Extracellular electron transfer-dependent anaerobic oxidation of ammonium by anammox bacteria

Affiliations

Extracellular electron transfer-dependent anaerobic oxidation of ammonium by anammox bacteria

Dario R Shaw et al. Nat Commun. .

Abstract

Anaerobic ammonium oxidation (anammox) bacteria contribute significantly to the global nitrogen cycle and play a major role in sustainable wastewater treatment. Anammox bacteria convert ammonium (NH4+) to dinitrogen gas (N2) using intracellular electron acceptors such as nitrite (NO2-) or nitric oxide (NO). However, it is still unknown whether anammox bacteria have extracellular electron transfer (EET) capability with transfer of electrons to insoluble extracellular electron acceptors.
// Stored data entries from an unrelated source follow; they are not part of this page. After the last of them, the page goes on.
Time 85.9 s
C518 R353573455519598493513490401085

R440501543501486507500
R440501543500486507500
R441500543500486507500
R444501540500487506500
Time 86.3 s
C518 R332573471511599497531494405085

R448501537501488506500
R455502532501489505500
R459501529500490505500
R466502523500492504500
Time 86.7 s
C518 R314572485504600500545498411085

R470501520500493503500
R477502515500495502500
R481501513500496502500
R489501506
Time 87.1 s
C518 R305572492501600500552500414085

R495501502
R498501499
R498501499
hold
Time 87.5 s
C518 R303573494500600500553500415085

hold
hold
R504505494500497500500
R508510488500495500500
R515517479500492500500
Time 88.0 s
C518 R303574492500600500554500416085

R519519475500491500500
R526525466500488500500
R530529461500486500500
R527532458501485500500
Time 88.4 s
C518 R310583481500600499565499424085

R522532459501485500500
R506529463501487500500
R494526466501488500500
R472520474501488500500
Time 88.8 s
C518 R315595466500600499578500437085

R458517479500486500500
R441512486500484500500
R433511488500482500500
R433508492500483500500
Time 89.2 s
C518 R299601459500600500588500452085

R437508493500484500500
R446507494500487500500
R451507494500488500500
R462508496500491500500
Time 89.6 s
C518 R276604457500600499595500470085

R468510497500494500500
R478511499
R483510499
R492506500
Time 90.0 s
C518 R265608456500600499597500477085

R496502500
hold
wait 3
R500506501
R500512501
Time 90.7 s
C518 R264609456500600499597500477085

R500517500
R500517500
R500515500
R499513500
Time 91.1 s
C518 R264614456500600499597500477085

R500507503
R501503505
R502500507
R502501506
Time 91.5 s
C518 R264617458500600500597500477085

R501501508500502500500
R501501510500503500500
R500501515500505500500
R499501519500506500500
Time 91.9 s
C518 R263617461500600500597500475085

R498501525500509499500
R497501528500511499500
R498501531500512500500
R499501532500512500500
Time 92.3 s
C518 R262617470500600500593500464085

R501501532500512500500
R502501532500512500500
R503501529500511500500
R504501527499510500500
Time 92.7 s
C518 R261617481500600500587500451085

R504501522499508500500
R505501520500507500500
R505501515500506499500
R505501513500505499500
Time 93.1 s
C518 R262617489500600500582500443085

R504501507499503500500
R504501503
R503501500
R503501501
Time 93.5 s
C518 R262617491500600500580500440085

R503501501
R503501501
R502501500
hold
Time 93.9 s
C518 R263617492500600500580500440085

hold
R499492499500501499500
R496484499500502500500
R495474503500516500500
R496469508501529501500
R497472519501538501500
Here we show that freshwater and marine anammox bacteria couple the oxidation of NH4+ with transfer of electrons to insoluble extracellular electron acceptors such as graphene oxide or electrodes in microbial electrolysis cells. 15N-labeling experiments revealed that NH4+ was oxidized to N2 via hydroxylamine (NH2OH) as intermediate, and comparative transcriptomics analysis revealed an alternative pathway for NH4+ oxidation with electrode as electron acceptor. Complete NH4+ oxidation to N2 without accumulation of NO2- and NO3- was achieved in EET-dependent anammox. These findings are promising in the context of implementing EET-dependent anammox process for energy-efficient treatment of nitrogen.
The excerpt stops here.